Best regards/ Lukas Romson, president KIM http://www.kim.nu
I haven’t seen the film, because, as far as I know, it only played in very limited areas in the U.S. – a few film festivals, and none of them near where I live. So I don’t if there was any discussion at those various festivals. Maybe someone who sees this and has seen the film will comment.
I would say that there has not been any widespread negative effect in the U.S. from this film.
I think films like this are what the anti-trans contingent uses to say that transition is wrong or that it shouldn’t be allowed, as you said. But they will always find something.
There are a few people who do regret transition, and I don’t think that we should attempt to keep this hidden. It’s a fact. Yes, people will use it against us, but, as I said, they will find something. If it’s not this, it will be something else.
The vast majority do not regret transition, but even for trans people who are questioning, it’s not a bad thing to see that there are some who regret their decision.
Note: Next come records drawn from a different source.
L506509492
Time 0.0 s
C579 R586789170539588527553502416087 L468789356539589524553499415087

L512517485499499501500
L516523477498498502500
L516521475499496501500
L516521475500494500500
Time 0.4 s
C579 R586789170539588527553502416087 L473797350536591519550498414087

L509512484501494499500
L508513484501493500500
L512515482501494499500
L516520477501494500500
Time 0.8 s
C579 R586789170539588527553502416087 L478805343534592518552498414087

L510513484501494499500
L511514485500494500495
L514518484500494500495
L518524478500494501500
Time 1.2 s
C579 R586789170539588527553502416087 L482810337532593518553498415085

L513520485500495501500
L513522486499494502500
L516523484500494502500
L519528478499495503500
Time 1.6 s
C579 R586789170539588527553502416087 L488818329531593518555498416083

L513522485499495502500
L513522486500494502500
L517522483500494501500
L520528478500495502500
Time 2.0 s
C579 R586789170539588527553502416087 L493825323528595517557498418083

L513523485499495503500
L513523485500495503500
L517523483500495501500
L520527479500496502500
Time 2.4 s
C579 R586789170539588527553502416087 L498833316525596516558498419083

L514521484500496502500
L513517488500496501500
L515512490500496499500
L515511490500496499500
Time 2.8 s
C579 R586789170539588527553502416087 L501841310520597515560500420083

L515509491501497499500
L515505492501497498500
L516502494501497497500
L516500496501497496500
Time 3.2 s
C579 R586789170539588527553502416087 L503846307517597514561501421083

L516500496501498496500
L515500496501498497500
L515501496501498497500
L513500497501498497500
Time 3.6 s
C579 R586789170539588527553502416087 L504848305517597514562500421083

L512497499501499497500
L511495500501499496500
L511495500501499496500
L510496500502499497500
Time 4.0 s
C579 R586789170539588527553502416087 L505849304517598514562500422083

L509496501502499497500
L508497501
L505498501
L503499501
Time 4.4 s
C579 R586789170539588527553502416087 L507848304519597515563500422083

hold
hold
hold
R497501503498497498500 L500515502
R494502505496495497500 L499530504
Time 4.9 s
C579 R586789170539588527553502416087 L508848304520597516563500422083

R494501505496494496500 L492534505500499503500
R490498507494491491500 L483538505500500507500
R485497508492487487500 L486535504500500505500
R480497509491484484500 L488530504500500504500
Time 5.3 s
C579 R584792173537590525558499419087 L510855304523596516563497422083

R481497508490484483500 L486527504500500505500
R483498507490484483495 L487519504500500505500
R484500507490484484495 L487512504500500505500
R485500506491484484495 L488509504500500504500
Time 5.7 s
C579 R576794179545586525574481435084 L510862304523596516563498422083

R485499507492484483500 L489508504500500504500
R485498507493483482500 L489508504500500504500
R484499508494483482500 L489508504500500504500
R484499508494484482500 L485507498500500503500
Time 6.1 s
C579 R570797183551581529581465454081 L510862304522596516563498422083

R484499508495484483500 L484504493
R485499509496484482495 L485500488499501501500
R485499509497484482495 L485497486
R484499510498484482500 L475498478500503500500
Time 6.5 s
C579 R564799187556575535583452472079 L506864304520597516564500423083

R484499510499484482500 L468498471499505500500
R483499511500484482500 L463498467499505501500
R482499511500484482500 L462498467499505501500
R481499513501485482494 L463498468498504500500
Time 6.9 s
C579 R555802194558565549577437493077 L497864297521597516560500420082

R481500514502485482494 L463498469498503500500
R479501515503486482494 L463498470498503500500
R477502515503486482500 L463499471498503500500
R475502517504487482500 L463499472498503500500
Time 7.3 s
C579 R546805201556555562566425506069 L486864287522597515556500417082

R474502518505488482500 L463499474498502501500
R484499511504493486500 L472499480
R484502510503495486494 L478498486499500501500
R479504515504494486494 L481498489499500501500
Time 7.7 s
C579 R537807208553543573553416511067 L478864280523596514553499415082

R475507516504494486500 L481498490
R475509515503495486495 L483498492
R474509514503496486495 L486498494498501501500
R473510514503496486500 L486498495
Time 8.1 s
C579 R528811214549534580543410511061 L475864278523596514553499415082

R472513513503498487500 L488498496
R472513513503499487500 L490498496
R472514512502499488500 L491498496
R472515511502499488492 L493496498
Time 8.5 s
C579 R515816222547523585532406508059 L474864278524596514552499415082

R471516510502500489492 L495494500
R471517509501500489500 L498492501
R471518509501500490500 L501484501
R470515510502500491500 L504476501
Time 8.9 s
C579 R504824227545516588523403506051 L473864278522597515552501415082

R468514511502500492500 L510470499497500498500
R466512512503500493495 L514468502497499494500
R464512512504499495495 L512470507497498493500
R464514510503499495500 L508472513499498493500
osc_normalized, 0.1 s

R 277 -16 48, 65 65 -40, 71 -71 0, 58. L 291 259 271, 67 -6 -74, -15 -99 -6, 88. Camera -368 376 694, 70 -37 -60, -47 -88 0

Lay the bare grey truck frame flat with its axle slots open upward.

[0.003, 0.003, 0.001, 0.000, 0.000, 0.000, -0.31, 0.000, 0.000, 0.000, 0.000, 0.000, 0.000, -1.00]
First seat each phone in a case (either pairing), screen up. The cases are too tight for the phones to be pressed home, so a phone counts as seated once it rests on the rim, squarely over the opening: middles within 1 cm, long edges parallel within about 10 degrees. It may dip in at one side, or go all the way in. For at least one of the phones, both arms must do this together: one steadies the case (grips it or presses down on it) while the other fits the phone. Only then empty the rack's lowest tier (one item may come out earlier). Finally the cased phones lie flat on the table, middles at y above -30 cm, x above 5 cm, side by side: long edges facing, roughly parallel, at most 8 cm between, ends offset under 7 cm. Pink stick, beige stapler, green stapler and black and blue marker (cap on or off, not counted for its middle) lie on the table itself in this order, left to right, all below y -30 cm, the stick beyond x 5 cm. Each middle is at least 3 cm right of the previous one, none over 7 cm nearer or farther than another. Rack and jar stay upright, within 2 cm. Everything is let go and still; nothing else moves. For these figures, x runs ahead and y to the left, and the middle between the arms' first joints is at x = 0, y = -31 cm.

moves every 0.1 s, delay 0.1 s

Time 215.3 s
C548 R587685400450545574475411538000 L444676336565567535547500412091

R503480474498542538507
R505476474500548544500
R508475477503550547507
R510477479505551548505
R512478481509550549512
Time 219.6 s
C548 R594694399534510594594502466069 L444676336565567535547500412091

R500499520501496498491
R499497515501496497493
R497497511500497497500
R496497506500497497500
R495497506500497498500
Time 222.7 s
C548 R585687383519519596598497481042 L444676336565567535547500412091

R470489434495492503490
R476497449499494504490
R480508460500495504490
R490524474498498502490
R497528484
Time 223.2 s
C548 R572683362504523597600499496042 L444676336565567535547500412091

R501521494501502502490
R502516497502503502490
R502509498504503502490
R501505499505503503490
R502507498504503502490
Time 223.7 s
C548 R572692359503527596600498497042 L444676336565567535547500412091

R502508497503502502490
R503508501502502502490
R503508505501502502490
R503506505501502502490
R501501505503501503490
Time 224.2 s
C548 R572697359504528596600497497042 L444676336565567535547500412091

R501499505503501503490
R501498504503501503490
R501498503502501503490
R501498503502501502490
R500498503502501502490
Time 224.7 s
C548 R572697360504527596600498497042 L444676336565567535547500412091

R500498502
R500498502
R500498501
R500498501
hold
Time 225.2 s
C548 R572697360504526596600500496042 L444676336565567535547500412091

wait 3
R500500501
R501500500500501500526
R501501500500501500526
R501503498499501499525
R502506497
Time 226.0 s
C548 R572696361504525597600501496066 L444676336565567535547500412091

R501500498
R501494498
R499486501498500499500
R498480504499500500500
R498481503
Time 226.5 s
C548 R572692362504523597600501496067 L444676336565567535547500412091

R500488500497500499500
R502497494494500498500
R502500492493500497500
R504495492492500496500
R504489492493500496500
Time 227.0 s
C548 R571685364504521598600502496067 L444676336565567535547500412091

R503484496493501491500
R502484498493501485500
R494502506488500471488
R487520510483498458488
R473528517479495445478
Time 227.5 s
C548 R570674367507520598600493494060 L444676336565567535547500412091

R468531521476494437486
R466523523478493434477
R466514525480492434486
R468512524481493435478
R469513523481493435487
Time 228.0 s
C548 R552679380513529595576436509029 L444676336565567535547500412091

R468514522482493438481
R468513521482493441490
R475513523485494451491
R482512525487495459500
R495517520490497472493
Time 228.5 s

But that didn’t answer your question. I honestly don’t know what has occurred in the U.S. around this film. It has not made a particular splash here that I’m aware of, and I don’t think it has had any impact, positive or negative, on our community over here.
Hopefully, someone who has been to one of the festivals where it was shown will see this and respond.
Thanks for reading! It’s great to talk to someone in Sweden. Although the Internet has its negatives, this is why I love it. I get to hear from people I would never know otherwise!